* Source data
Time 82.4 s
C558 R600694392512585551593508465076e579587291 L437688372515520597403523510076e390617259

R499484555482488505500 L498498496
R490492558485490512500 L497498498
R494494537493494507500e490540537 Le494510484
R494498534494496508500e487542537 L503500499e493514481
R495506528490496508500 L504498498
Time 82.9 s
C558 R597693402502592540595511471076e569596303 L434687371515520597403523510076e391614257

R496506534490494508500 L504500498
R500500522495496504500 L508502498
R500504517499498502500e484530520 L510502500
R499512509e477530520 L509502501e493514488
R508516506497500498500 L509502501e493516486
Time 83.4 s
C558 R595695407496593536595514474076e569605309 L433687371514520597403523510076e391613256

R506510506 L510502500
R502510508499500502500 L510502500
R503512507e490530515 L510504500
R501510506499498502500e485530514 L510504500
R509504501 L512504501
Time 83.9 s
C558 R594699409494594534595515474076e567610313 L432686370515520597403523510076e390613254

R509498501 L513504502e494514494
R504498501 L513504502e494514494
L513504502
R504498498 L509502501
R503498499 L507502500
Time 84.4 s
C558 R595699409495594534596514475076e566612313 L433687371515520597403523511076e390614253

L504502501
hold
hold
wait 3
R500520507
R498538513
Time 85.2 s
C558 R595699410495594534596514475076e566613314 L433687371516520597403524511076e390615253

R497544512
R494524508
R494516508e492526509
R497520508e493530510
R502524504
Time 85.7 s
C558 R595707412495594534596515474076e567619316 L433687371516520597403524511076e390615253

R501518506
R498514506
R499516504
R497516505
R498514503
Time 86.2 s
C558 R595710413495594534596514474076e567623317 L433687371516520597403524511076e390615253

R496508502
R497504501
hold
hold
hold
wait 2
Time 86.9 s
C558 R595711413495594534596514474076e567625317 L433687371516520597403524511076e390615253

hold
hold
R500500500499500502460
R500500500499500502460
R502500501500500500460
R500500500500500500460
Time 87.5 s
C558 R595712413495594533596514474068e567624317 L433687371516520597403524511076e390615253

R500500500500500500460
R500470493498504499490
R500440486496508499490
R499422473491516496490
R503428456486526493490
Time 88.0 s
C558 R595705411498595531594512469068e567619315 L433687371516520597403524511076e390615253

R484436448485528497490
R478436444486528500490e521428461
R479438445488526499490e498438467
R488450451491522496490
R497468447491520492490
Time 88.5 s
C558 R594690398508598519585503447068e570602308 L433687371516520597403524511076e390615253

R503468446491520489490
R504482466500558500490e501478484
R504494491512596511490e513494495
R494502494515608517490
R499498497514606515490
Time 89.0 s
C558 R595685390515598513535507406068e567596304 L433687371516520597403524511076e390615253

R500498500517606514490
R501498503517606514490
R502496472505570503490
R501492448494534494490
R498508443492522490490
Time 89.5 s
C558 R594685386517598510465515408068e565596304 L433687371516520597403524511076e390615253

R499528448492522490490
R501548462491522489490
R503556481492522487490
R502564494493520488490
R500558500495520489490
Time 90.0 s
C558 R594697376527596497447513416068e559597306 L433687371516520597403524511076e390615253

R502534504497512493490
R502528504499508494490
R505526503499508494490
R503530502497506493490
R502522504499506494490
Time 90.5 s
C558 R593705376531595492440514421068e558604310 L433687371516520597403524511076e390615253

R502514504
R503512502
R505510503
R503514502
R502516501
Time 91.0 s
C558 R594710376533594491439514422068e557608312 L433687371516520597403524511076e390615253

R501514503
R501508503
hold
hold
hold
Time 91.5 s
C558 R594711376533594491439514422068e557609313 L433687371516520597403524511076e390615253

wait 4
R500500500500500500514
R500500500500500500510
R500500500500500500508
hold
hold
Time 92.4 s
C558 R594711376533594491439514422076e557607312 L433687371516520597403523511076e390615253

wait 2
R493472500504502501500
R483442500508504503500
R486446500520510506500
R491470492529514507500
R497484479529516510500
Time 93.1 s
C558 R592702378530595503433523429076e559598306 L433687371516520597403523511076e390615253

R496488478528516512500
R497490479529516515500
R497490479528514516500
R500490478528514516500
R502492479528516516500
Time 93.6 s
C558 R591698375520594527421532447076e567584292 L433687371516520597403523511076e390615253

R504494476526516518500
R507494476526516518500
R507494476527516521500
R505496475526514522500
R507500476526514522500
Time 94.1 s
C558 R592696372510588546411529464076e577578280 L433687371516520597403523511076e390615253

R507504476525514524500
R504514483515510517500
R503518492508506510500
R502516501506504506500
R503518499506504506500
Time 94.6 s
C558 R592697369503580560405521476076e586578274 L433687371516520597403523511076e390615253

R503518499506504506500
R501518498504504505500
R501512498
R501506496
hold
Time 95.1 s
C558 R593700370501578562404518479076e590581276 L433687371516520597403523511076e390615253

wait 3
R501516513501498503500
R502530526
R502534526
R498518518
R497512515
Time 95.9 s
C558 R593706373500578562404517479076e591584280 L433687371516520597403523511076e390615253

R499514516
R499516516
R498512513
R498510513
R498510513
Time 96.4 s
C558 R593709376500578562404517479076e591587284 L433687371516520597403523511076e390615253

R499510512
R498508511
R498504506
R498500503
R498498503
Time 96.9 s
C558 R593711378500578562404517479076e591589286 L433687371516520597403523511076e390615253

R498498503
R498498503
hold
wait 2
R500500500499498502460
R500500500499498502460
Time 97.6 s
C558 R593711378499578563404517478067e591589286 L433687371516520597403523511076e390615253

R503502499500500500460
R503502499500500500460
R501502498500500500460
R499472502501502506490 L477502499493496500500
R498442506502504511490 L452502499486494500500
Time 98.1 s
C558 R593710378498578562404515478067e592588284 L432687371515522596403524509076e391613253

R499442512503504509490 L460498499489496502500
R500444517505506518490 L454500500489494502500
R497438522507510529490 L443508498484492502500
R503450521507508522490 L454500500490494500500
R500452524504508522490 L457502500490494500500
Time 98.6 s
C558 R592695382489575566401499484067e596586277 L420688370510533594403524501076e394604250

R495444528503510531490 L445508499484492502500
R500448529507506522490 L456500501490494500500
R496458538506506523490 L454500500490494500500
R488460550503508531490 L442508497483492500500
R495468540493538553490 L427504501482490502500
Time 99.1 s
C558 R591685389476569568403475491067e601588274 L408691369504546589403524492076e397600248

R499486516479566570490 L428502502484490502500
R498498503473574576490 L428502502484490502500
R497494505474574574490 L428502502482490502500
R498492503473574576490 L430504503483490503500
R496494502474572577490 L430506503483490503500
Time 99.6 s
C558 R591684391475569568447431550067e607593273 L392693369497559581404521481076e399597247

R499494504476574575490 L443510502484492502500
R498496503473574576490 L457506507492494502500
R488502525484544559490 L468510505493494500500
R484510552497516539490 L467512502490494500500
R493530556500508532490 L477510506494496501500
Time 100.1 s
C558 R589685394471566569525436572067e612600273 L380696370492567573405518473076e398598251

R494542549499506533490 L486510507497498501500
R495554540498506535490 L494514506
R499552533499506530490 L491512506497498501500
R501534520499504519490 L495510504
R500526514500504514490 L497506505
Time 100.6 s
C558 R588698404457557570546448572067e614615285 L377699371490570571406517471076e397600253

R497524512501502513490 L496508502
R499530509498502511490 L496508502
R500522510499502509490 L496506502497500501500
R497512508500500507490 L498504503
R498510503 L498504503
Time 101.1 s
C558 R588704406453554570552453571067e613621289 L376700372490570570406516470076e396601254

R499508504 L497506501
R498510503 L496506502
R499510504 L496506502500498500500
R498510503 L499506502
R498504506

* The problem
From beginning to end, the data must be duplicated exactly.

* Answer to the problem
Time 82.4 s
C558 R600694392512585551593508465076e579587291 L437688372515520597403523510076e390617259

R499484555482488505500 L498498496
R490492558485490512500 L497498498
R494494537493494507500e490540537 Le494510484
R494498534494496508500e487542537 L503500499e493514481
R495506528490496508500 L504498498
Time 82.9 s
C558 R597693402502592540595511471076e569596303 L434687371515520597403523510076e391614257

R496506534490494508500 L504500498
R500500522495496504500 L508502498
R500504517499498502500e484530520 L510502500
R499512509e477530520 L509502501e493514488
R508516506497500498500 L509502501e493516486
Time 83.4 s
C558 R595695407496593536595514474076e569605309 L433687371514520597403523510076e391613256

R506510506 L510502500
R502510508499500502500 L510502500
R503512507e490530515 L510504500
R501510506499498502500e485530514 L510504500
R509504501 L512504501
Time 83.9 s
C558 R594699409494594534595515474076e567610313 L432686370515520597403523510076e390613254

R509498501 L513504502e494514494
R504498501 L513504502e494514494
L513504502
R504498498 L509502501
R503498499 L507502500
Time 84.4 s
C558 R595699409495594534596514475076e566612313 L433687371515520597403523511076e390614253

L504502501
hold
hold
wait 3
R500520507
R498538513
Time 85.2 s
C558 R595699410495594534596514475076e566613314 L433687371516520597403524511076e390615253

R497544512
R494524508
R494516508e492526509
R497520508e493530510
R502524504
Time 85.7 s
C558 R595707412495594534596515474076e567619316 L433687371516520597403524511076e390615253

R501518506
R498514506
R499516504
R497516505
R498514503
Time 86.2 s
C558 R595710413495594534596514474076e567623317 L433687371516520597403524511076e390615253

R496508502
R497504501
hold
hold
hold
wait 2
Time 86.9 s
C558 R595711413495594534596514474076e567625317 L433687371516520597403524511076e390615253

hold
hold
R500500500499500502460
R500500500499500502460
R502500501500500500460
R500500500500500500460
Time 87.5 s
C558 R595712413495594533596514474068e567624317 L433687371516520597403524511076e390615253

R500500500500500500460
R500470493498504499490
R500440486496508499490
R499422473491516496490
R503428456486526493490
Time 88.0 s
C558 R595705411498595531594512469068e567619315 L433687371516520597403524511076e390615253

R484436448485528497490
R478436444486528500490e521428461
R479438445488526499490e498438467
R488450451491522496490
R497468447491520492490
Time 88.5 s
C558 R594690398508598519585503447068e570602308 L433687371516520597403524511076e390615253

R503468446491520489490
R504482466500558500490e501478484
R504494491512596511490e513494495
R494502494515608517490
R499498497514606515490
Time 89.0 s
C558 R595685390515598513535507406068e567596304 L433687371516520597403524511076e390615253

R500498500517606514490
R501498503517606514490
R502496472505570503490
R501492448494534494490
R498508443492522490490
Time 89.5 s
C558 R594685386517598510465515408068e565596304 L433687371516520597403524511076e390615253

R499528448492522490490
R501548462491522489490
R503556481492522487490
R502564494493520488490
R500558500495520489490
Time 90.0 s
C558 R594697376527596497447513416068e559597306 L433687371516520597403524511076e390615253

R502534504497512493490
R502528504499508494490
R505526503499508494490
R503530502497506493490
R502522504499506494490
Time 90.5 s
C558 R593705376531595492440514421068e558604310 L433687371516520597403524511076e390615253

R502514504
R503512502
R505510503
R503514502
R502516501
Time 91.0 s
C558 R594710376533594491439514422068e557608312 L433687371516520597403524511076e390615253

R501514503
R501508503
hold
hold
hold
Time 91.5 s
C558 R594711376533594491439514422068e557609313 L433687371516520597403524511076e390615253

wait 4
R500500500500500500514
R500500500500500500510
R500500500500500500508
hold
hold
Time 92.4 s
C558 R594711376533594491439514422076e557607312 L433687371516520597403523511076e390615253

wait 2
R493472500504502501500
R483442500508504503500
R486446500520510506500
R491470492529514507500
R497484479529516510500
Time 93.1 s
C558 R592702378530595503433523429076e559598306 L433687371516520597403523511076e390615253

R496488478528516512500
R497490479529516515500
R497490479528514516500
R500490478528514516500
R502492479528516516500
Time 93.6 s
C558 R591698375520594527421532447076e567584292 L433687371516520597403523511076e390615253

R504494476526516518500
R507494476526516518500
R507494476527516521500
R505496475526514522500
R507500476526514522500
Time 94.1 s
C558 R592696372510588546411529464076e577578280 L433687371516520597403523511076e390615253

R507504476525514524500
R504514483515510517500
R503518492508506510500
R502516501506504506500
R503518499506504506500
Time 94.6 s
C558 R592697369503580560405521476076e586578274 L433687371516520597403523511076e390615253

R503518499506504506500
R501518498504504505500
R501512498
R501506496
hold
Time 95.1 s
C558 R593700370501578562404518479076e590581276 L433687371516520597403523511076e390615253

wait 3
R501516513501498503500
R502530526
R502534526
R498518518
R497512515
Time 95.9 s
C558 R593706373500578562404517479076e591584280 L433687371516520597403523511076e390615253

R499514516
R499516516
R498512513
R498510513
R498510513
Time 96.4 s
C558 R593709376500578562404517479076e591587284 L433687371516520597403523511076e390615253

R499510512
R498508511
R498504506
R498500503
R498498503
Time 96.9 s
C558 R593711378500578562404517479076e591589286 L433687371516520597403523511076e390615253

R498498503
R498498503
hold
wait 2
R500500500499498502460
R500500500499498502460
Time 97.6 s
C558 R593711378499578563404517478067e591589286 L433687371516520597403523511076e390615253

R503502499500500500460
R503502499500500500460
R501502498500500500460
R499472502501502506490 L477502499493496500500
R498442506502504511490 L452502499486494500500
Time 98.1 s
C558 R593710378498578562404515478067e592588284 L432687371515522596403524509076e391613253

R499442512503504509490 L460498499489496502500
R500444517505506518490 L454500500489494502500
R497438522507510529490 L443508498484492502500
R503450521507508522490 L454500500490494500500
R500452524504508522490 L457502500490494500500
Time 98.6 s
C558 R592695382489575566401499484067e596586277 L420688370510533594403524501076e394604250

R495444528503510531490 L445508499484492502500
R500448529507506522490 L456500501490494500500
R496458538506506523490 L454500500490494500500
R488460550503508531490 L442508497483492500500
R495468540493538553490 L427504501482490502500
Time 99.1 s
C558 R591685389476569568403475491067e601588274 L408691369504546589403524492076e397600248

R499486516479566570490 L428502502484490502500
R498498503473574576490 L428502502484490502500
R497494505474574574490 L428502502482490502500
R498492503473574576490 L430504503483490503500
R496494502474572577490 L430506503483490503500
Time 99.6 s
C558 R591684391475569568447431550067e607593273 L392693369497559581404521481076e399597247

R499494504476574575490 L443510502484492502500
R498496503473574576490 L457506507492494502500
R488502525484544559490 L468510505493494500500
R484510552497516539490 L467512502490494500500
R493530556500508532490 L477510506494496501500
Time 100.1 s
C558 R589685394471566569525436572067e612600273 L380696370492567573405518473076e398598251

R494542549499506533490 L486510507497498501500
R495554540498506535490 L494514506
R499552533499506530490 L491512506497498501500
R501534520499504519490 L495510504
R500526514500504514490 L497506505
Time 100.6 s
C558 R588698404457557570546448572067e614615285 L377699371490570571406517471076e397600253

R497524512501502513490 L496508502
R499530509498502511490 L496508502
R500522510499502509490 L496506502497500501500
R497512508500500507490 L498504503
R498510503 L498504503
Time 101.1 s
C558 R588704406453554570552453571067e613621289 L376700372490570570406516470076e396601254

R499508504 L497506501
R498510503 L496506502
R499510504 L496506502500498500500
R498510503 L499506502
R498504506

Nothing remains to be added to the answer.